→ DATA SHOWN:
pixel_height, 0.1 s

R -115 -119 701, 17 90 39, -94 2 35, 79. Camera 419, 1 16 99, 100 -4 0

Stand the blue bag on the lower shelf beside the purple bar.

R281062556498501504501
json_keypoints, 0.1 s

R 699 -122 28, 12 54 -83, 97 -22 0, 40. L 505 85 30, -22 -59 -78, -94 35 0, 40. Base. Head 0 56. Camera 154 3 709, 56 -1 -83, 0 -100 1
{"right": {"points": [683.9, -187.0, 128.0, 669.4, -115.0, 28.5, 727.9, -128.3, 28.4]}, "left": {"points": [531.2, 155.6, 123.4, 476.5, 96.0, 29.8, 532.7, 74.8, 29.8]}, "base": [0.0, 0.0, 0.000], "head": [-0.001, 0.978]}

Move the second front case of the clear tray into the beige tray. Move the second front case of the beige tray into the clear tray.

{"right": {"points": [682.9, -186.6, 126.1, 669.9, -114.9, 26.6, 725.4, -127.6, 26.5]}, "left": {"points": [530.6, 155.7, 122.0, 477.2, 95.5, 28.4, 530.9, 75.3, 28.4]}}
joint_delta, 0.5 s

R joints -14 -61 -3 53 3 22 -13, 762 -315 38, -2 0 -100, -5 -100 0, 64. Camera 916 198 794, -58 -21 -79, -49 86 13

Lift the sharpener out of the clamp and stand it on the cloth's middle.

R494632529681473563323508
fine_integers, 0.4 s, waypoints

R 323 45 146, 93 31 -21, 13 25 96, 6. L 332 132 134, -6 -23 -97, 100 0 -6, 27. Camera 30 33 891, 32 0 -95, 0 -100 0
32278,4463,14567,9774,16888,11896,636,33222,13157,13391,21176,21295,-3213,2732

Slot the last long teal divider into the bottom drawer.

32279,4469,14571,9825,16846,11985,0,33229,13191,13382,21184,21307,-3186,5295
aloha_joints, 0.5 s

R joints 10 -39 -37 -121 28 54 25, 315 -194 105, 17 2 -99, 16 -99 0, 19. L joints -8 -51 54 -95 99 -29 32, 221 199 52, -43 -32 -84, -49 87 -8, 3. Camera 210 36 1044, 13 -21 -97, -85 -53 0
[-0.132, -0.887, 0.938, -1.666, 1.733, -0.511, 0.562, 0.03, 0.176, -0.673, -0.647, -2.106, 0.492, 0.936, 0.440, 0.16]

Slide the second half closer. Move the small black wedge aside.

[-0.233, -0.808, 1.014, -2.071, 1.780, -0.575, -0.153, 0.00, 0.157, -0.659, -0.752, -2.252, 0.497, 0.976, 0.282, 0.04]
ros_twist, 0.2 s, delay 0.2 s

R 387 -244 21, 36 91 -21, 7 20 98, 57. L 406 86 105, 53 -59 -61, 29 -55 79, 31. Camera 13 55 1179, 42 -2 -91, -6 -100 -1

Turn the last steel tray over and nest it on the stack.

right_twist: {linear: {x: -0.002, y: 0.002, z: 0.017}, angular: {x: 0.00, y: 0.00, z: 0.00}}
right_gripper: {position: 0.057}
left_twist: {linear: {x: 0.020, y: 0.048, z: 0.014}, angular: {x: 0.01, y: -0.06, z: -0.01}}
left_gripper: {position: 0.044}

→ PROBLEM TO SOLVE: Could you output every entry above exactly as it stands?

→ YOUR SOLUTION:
pixel_height, 0.1 s

R -115 -119 701, 17 90 39, -94 2 35, 79. Camera 419, 1 16 99, 100 -4 0

Stand the blue bag on the lower shelf beside the purple bar.

R281062556498501504501
json_keypoints, 0.1 s

R 699 -122 28, 12 54 -83, 97 -22 0, 40. L 505 85 30, -22 -59 -78, -94 35 0, 40. Base. Head 0 56. Camera 154 3 709, 56 -1 -83, 0 -100 1
{"right": {"points": [683.9, -187.0, 128.0, 669.4, -115.0, 28.5, 727.9, -128.3, 28.4]}, "left": {"points": [531.2, 155.6, 123.4, 476.5, 96.0, 29.8, 532.7, 74.8, 29.8]}, "base": [0.0, 0.0, 0.000], "head": [-0.001, 0.978]}

Move the second front case of the clear tray into the beige tray. Move the second front case of the beige tray into the clear tray.

{"right": {"points": [682.9, -186.6, 126.1, 669.9, -114.9, 26.6, 725.4, -127.6, 26.5]}, "left": {"points": [530.6, 155.7, 122.0, 477.2, 95.5, 28.4, 530.9, 75.3, 28.4]}}
joint_delta, 0.5 s

R joints -14 -61 -3 53 3 22 -13, 762 -315 38, -2 0 -100, -5 -100 0, 64. Camera 916 198 794, -58 -21 -79, -49 86 13

Lift the sharpener out of the clamp and stand it on the cloth's middle.

R494632529681473563323508
fine_integers, 0.4 s, waypoints

R 323 45 146, 93 31 -21, 13 25 96, 6. L 332 132 134, -6 -23 -97, 100 0 -6, 27. Camera 30 33 891, 32 0 -95, 0 -100 0
32278,4463,14567,9774,16888,11896,636,33222,13157,13391,21176,21295,-3213,2732

Slot the last long teal divider into the bottom drawer.

32279,4469,14571,9825,16846,11985,0,33229,13191,13382,21184,21307,-3186,5295
aloha_joints, 0.5 s

R joints 10 -39 -37 -121 28 54 25, 315 -194 105, 17 2 -99, 16 -99 0, 19. L joints -8 -51 54 -95 99 -29 32, 221 199 52, -43 -32 -84, -49 87 -8, 3. Camera 210 36 1044, 13 -21 -97, -85 -53 0
[-0.132, -0.887, 0.938, -1.666, 1.733, -0.511, 0.562, 0.03, 0.176, -0.673, -0.647, -2.106, 0.492, 0.936, 0.440, 0.16]

Slide the second half closer. Move the small black wedge aside.

[-0.233, -0.808, 1.014, -2.071, 1.780, -0.575, -0.153, 0.00, 0.157, -0.659, -0.752, -2.252, 0.497, 0.976, 0.282, 0.04]
ros_twist, 0.2 s, delay 0.2 s

R 387 -244 21, 36 91 -21, 7 20 98, 57. L 406 86 105, 53 -59 -61, 29 -55 79, 31. Camera 13 55 1179, 42 -2 -91, -6 -100 -1

Turn the last steel tray over and nest it on the stack.

right_twist: {linear: {x: -0.002, y: 0.002, z: 0.017}, angular: {x: 0.00, y: 0.00, z: 0.00}}
right_gripper: {position: 0.057}
left_twist: {linear: {x: 0.020, y: 0.048, z: 0.014}, angular: {x: 0.01, y: -0.06, z: -0.01}}
left_gripper: {position: 0.044}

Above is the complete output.